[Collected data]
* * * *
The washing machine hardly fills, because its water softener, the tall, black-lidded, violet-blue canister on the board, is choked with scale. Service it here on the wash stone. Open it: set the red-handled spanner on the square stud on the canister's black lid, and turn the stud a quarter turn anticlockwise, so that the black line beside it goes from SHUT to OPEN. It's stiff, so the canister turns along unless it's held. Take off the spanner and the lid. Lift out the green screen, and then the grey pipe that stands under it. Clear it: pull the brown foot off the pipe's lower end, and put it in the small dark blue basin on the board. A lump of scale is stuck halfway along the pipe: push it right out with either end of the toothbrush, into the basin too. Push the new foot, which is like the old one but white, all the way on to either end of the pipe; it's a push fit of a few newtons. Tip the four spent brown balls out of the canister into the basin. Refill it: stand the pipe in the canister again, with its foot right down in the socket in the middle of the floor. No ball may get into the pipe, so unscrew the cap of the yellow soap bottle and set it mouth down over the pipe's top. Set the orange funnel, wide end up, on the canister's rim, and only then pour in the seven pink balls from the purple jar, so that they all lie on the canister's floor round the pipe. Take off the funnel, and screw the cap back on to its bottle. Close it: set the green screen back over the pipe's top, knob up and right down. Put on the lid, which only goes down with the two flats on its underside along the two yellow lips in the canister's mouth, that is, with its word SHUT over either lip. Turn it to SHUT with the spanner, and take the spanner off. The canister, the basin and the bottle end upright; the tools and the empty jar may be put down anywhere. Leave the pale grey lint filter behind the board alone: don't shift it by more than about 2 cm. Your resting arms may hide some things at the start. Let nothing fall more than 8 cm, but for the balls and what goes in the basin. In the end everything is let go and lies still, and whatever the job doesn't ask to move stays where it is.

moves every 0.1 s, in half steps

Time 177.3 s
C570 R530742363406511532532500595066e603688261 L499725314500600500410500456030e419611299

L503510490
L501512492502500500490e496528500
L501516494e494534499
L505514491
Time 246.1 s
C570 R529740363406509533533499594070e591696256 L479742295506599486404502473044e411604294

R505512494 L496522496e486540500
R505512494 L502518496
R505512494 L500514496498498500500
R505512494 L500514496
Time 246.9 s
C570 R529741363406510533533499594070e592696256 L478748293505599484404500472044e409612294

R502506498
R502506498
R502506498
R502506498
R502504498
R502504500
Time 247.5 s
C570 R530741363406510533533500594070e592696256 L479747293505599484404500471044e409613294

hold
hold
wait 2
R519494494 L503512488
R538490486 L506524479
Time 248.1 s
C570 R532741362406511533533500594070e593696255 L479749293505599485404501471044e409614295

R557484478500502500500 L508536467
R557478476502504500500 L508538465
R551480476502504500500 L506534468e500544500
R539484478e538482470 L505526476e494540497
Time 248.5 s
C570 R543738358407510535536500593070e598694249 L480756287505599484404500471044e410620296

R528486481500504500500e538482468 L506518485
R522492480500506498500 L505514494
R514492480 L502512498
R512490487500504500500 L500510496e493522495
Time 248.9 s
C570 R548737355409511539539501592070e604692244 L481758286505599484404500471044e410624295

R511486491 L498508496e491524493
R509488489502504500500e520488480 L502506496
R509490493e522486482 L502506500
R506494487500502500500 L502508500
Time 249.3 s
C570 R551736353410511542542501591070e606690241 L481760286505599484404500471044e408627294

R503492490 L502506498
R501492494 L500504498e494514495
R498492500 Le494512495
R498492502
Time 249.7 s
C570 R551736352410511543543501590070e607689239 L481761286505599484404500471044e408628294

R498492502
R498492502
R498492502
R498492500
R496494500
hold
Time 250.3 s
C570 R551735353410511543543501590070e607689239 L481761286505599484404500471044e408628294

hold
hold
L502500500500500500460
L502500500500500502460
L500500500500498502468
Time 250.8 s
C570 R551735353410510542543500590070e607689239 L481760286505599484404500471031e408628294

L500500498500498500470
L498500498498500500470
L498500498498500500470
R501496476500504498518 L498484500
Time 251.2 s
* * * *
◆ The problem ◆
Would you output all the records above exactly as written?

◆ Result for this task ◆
The washing machine hardly fills, because its water softener, the tall, black-lidded, violet-blue canister on the board, is choked with scale. Service it here on the wash stone. Open it: set the red-handled spanner on the square stud on the canister's black lid, and turn the stud a quarter turn anticlockwise, so that the black line beside it goes from SHUT to OPEN. It's stiff, so the canister turns along unless it's held. Take off the spanner and the lid. Lift out the green screen, and then the grey pipe that stands under it. Clear it: pull the brown foot off the pipe's lower end, and put it in the small dark blue basin on the board. A lump of scale is stuck halfway along the pipe: push it right out with either end of the toothbrush, into the basin too. Push the new foot, which is like the old one but white, all the way on to either end of the pipe; it's a push fit of a few newtons. Tip the four spent brown balls out of the canister into the basin. Refill it: stand the pipe in the canister again, with its foot right down in the socket in the middle of the floor. No ball may get into the pipe, so unscrew the cap of the yellow soap bottle and set it mouth down over the pipe's top. Set the orange funnel, wide end up, on the canister's rim, and only then pour in the seven pink balls from the purple jar, so that they all lie on the canister's floor round the pipe. Take off the funnel, and screw the cap back on to its bottle. Close it: set the green screen back over the pipe's top, knob up and right down. Put on the lid, which only goes down with the two flats on its underside along the two yellow lips in the canister's mouth, that is, with its word SHUT over either lip. Turn it to SHUT with the spanner, and take the spanner off. The canister, the basin and the bottle end upright; the tools and the empty jar may be put down anywhere. Leave the pale grey lint filter behind the board alone: don't shift it by more than about 2 cm. Your resting arms may hide some things at the start. Let nothing fall more than 8 cm, but for the balls and what goes in the basin. In the end everything is let go and lies still, and whatever the job doesn't ask to move stays where it is.

moves every 0.1 s, in half steps

Time 177.3 s
C570 R530742363406511532532500595066e603688261 L499725314500600500410500456030e419611299

L503510490
L501512492502500500490e496528500
L501516494e494534499
L505514491
Time 246.1 s
C570 R529740363406509533533499594070e591696256 L479742295506599486404502473044e411604294

R505512494 L496522496e486540500
R505512494 L502518496
R505512494 L500514496498498500500
R505512494 L500514496
Time 246.9 s
C570 R529741363406510533533499594070e592696256 L478748293505599484404500472044e409612294

R502506498
R502506498
R502506498
R502506498
R502504498
R502504500
Time 247.5 s
C570 R530741363406510533533500594070e592696256 L479747293505599484404500471044e409613294

hold
hold
wait 2
R519494494 L503512488
R538490486 L506524479
Time 248.1 s
C570 R532741362406511533533500594070e593696255 L479749293505599485404501471044e409614295

R557484478500502500500 L508536467
R557478476502504500500 L508538465
R551480476502504500500 L506534468e500544500
R539484478e538482470 L505526476e494540497
Time 248.5 s
C570 R543738358407510535536500593070e598694249 L480756287505599484404500471044e410620296

R528486481500504500500e538482468 L506518485
R522492480500506498500 L505514494
R514492480 L502512498
R512490487500504500500 L500510496e493522495
Time 248.9 s
C570 R548737355409511539539501592070e604692244 L481758286505599484404500471044e410624295

R511486491 L498508496e491524493
R509488489502504500500e520488480 L502506496
R509490493e522486482 L502506500
R506494487500502500500 L502508500
Time 249.3 s
C570 R551736353410511542542501591070e606690241 L481760286505599484404500471044e408627294

R503492490 L502506498
R501492494 L500504498e494514495
R498492500 Le494512495
R498492502
Time 249.7 s
C570 R551736352410511543543501590070e607689239 L481761286505599484404500471044e408628294

R498492502
R498492502
R498492502
R498492500
R496494500
hold
Time 250.3 s
C570 R551735353410511543543501590070e607689239 L481761286505599484404500471044e408628294

hold
hold
L502500500500500500460
L502500500500500502460
L500500500500498502468
Time 250.8 s
C570 R551735353410510542543500590070e607689239 L481760286505599484404500471031e408628294

L500500498500498500470
L498500498498500500470
L498500498498500500470
R501496476500504498518 L498484500
Time 251.2 s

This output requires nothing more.